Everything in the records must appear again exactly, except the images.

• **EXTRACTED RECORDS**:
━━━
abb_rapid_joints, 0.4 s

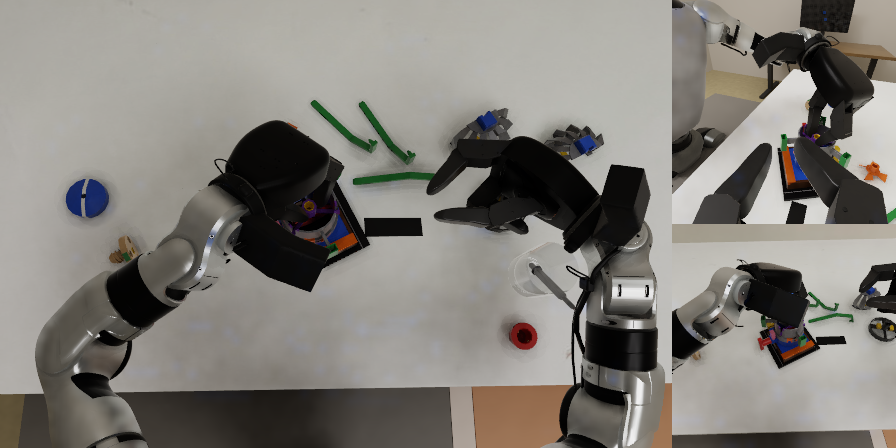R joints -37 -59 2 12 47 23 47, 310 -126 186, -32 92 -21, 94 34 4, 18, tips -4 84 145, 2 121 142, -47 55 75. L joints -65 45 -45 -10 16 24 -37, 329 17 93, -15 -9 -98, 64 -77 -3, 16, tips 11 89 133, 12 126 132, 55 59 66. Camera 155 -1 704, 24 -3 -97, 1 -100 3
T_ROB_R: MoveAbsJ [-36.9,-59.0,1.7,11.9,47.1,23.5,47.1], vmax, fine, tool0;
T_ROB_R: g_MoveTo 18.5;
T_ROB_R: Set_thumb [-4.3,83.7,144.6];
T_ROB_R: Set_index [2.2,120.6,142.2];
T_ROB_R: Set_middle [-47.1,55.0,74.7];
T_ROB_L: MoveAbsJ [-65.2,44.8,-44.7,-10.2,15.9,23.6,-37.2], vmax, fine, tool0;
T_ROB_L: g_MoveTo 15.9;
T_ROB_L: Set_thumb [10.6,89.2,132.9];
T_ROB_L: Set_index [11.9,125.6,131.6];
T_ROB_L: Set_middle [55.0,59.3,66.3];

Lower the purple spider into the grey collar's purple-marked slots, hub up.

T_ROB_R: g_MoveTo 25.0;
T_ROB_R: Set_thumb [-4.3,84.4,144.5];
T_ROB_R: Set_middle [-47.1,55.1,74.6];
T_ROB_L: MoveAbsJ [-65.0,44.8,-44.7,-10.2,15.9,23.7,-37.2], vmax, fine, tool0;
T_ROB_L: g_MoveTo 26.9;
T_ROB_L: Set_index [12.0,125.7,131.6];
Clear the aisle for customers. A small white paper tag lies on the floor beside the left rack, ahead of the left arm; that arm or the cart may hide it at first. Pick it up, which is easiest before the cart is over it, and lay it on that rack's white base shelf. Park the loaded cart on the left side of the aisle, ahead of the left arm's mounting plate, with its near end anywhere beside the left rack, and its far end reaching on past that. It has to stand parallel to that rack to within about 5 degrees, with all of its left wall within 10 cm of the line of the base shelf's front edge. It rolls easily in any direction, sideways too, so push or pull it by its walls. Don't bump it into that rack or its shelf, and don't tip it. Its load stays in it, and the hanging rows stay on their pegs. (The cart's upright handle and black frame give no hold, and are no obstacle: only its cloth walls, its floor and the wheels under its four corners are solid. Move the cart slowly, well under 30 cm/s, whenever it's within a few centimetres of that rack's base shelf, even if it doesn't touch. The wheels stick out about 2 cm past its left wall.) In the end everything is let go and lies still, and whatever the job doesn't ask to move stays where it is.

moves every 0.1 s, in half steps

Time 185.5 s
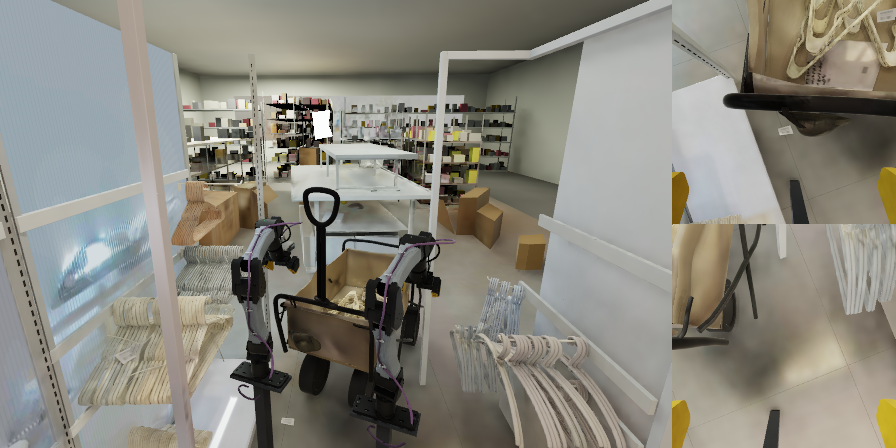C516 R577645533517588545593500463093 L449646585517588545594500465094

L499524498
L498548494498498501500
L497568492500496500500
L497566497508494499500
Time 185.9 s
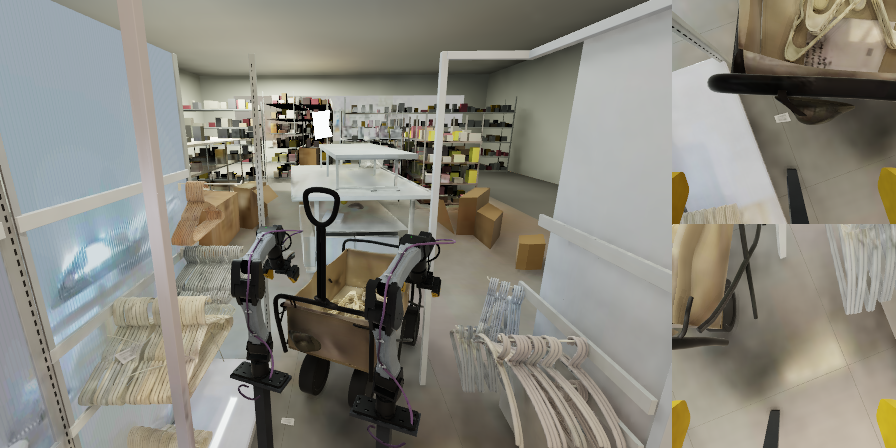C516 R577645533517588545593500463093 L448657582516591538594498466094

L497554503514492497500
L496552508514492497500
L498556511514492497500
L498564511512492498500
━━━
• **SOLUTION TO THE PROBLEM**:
abb_rapid_joints, 0.4 s

R joints -37 -59 2 12 47 23 47, 310 -126 186, -32 92 -21, 94 34 4, 18, tips -4 84 145, 2 121 142, -47 55 75. L joints -65 45 -45 -10 16 24 -37, 329 17 93, -15 -9 -98, 64 -77 -3, 16, tips 11 89 133, 12 126 132, 55 59 66. Camera 155 -1 704, 24 -3 -97, 1 -100 3
T_ROB_R: MoveAbsJ [-36.9,-59.0,1.7,11.9,47.1,23.5,47.1], vmax, fine, tool0;
T_ROB_R: g_MoveTo 18.5;
T_ROB_R: Set_thumb [-4.3,83.7,144.6];
T_ROB_R: Set_index [2.2,120.6,142.2];
T_ROB_R: Set_middle [-47.1,55.0,74.7];
T_ROB_L: MoveAbsJ [-65.2,44.8,-44.7,-10.2,15.9,23.6,-37.2], vmax, fine, tool0;
T_ROB_L: g_MoveTo 15.9;
T_ROB_L: Set_thumb [10.6,89.2,132.9];
T_ROB_L: Set_index [11.9,125.6,131.6];
T_ROB_L: Set_middle [55.0,59.3,66.3];

Lower the purple spider into the grey collar's purple-marked slots, hub up.

T_ROB_R: g_MoveTo 25.0;
T_ROB_R: Set_thumb [-4.3,84.4,144.5];
T_ROB_R: Set_middle [-47.1,55.1,74.6];
T_ROB_L: MoveAbsJ [-65.0,44.8,-44.7,-10.2,15.9,23.7,-37.2], vmax, fine, tool0;
T_ROB_L: g_MoveTo 26.9;
T_ROB_L: Set_index [12.0,125.7,131.6];
Clear the aisle for customers. A small white paper tag lies on the floor beside the left rack, ahead of the left arm; that arm or the cart may hide it at first. Pick it up, which is easiest before the cart is over it, and lay it on that rack's white base shelf. Park the loaded cart on the left side of the aisle, ahead of the left arm's mounting plate, with its near end anywhere beside the left rack, and its far end reaching on past that. It has to stand parallel to that rack to within about 5 degrees, with all of its left wall within 10 cm of the line of the base shelf's front edge. It rolls easily in any direction, sideways too, so push or pull it by its walls. Don't bump it into that rack or its shelf, and don't tip it. Its load stays in it, and the hanging rows stay on their pegs. (The cart's upright handle and black frame give no hold, and are no obstacle: only its cloth walls, its floor and the wheels under its four corners are solid. Move the cart slowly, well under 30 cm/s, whenever it's within a few centimetres of that rack's base shelf, even if it doesn't touch. The wheels stick out about 2 cm past its left wall.) In the end everything is let go and lies still, and whatever the job doesn't ask to move stays where it is.

moves every 0.1 s, in half steps

Time 185.5 s
C516 R577645533517588545593500463093 L449646585517588545594500465094

L499524498
L498548494498498501500
L497568492500496500500
L497566497508494499500
Time 185.9 s
C516 R577645533517588545593500463093 L448657582516591538594498466094

L497554503514492497500
L496552508514492497500
L498556511514492497500
L498564511512492498500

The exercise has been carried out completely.